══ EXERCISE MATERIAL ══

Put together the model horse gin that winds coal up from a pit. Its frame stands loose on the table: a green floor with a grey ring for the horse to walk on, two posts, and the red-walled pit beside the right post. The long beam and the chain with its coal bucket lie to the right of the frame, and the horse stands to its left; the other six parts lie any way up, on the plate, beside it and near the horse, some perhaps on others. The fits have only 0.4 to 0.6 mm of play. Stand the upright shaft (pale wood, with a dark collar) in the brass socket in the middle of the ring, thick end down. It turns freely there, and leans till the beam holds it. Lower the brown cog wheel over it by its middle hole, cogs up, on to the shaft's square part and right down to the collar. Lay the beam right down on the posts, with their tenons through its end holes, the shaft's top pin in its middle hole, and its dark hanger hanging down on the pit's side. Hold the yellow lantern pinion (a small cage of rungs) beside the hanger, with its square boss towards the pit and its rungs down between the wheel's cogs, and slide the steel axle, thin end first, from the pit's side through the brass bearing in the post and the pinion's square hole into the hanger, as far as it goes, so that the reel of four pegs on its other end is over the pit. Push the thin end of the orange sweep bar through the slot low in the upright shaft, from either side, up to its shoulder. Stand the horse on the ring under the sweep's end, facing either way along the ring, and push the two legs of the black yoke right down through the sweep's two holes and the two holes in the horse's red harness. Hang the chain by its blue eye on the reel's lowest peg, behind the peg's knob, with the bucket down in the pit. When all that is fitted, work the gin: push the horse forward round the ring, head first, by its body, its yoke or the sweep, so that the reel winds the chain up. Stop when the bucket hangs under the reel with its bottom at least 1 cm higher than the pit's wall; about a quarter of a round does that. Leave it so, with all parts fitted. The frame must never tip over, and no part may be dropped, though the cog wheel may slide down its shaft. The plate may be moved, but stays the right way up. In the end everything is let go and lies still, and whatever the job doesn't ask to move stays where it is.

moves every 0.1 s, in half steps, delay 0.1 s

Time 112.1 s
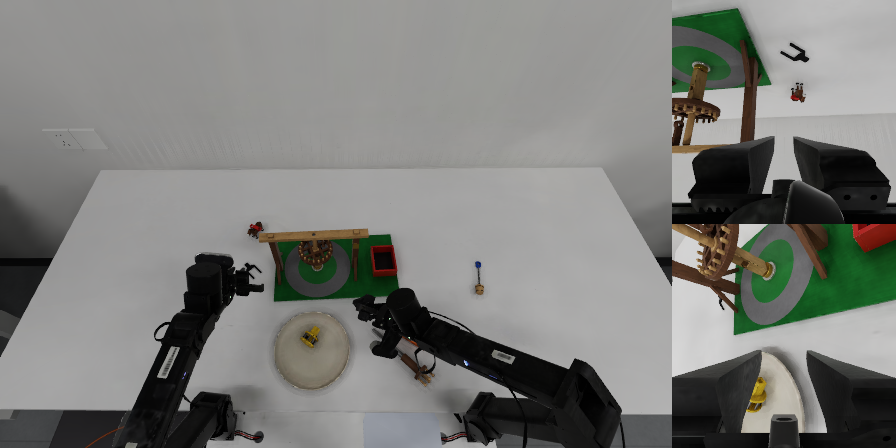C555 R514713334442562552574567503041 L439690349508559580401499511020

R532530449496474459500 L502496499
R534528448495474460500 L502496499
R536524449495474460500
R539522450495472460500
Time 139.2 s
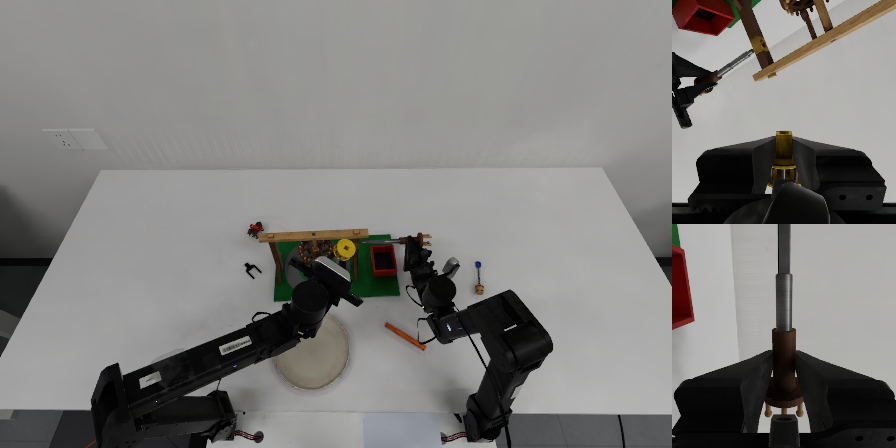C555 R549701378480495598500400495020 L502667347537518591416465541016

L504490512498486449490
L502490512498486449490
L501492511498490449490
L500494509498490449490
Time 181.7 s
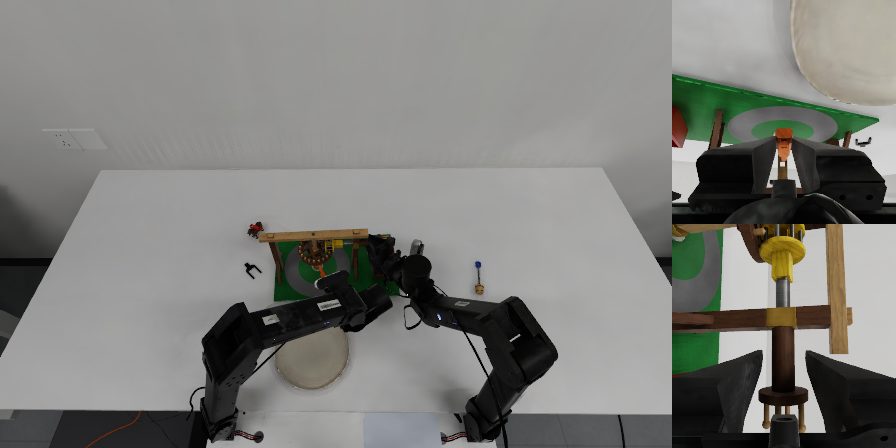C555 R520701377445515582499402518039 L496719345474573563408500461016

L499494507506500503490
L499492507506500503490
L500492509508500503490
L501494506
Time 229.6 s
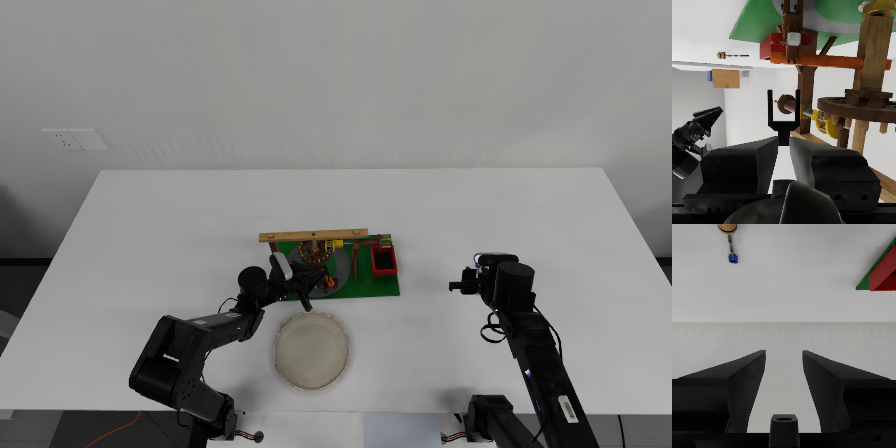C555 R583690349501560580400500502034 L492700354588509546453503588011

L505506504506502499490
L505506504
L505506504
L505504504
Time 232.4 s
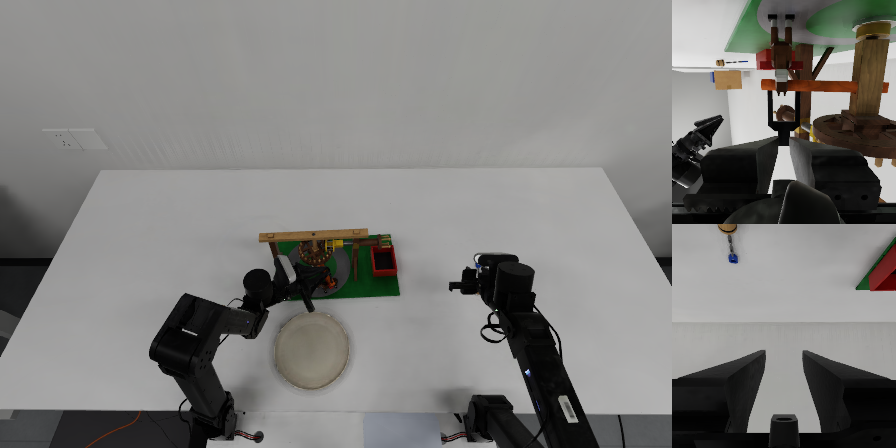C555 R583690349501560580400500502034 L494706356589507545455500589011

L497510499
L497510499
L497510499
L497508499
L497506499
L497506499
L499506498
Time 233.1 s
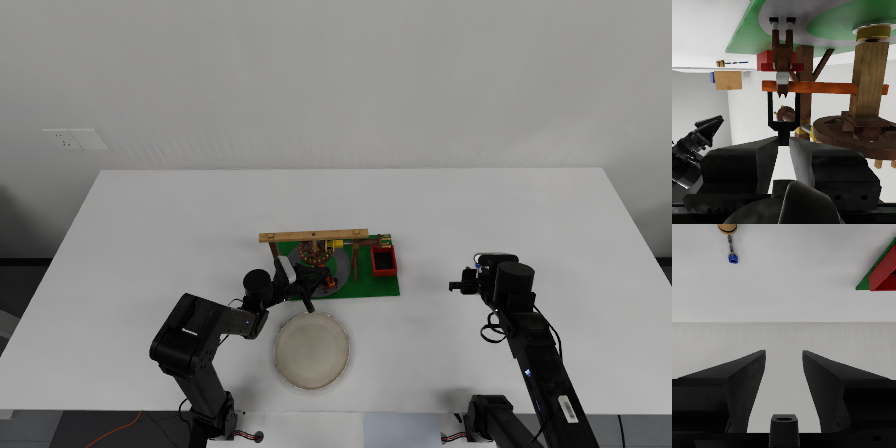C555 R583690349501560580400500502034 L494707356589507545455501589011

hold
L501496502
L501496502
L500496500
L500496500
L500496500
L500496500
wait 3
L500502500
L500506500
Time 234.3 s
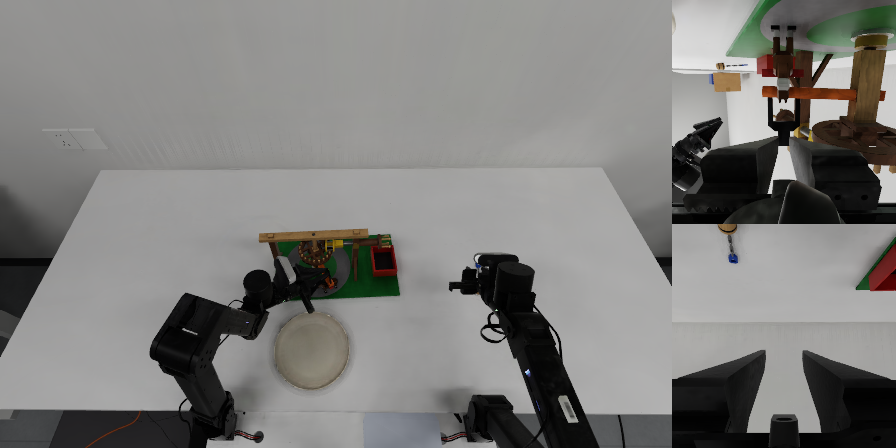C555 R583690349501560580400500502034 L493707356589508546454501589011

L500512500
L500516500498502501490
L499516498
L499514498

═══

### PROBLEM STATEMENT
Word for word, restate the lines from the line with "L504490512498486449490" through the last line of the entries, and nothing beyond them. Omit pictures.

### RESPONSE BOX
L504490512498486449490
L502490512498486449490
L501492511498490449490
L500494509498490449490
Time 181.7 s
C555 R520701377445515582499402518039 L496719345474573563408500461016

L499494507506500503490
L499492507506500503490
L500492509508500503490
L501494506
Time 229.6 s
C555 R583690349501560580400500502034 L492700354588509546453503588011

L505506504506502499490
L505506504
L505506504
L505504504
Time 232.4 s
C555 R583690349501560580400500502034 L494706356589507545455500589011

L497510499
L497510499
L497510499
L497508499
L497506499
L497506499
L499506498
Time 233.1 s
C555 R583690349501560580400500502034 L494707356589507545455501589011

hold
L501496502
L501496502
L500496500
L500496500
L500496500
L500496500
wait 3
L500502500
L500506500
Time 234.3 s
C555 R583690349501560580400500502034 L493707356589508546454501589011

L500512500
L500516500498502501490
L499516498
L499514498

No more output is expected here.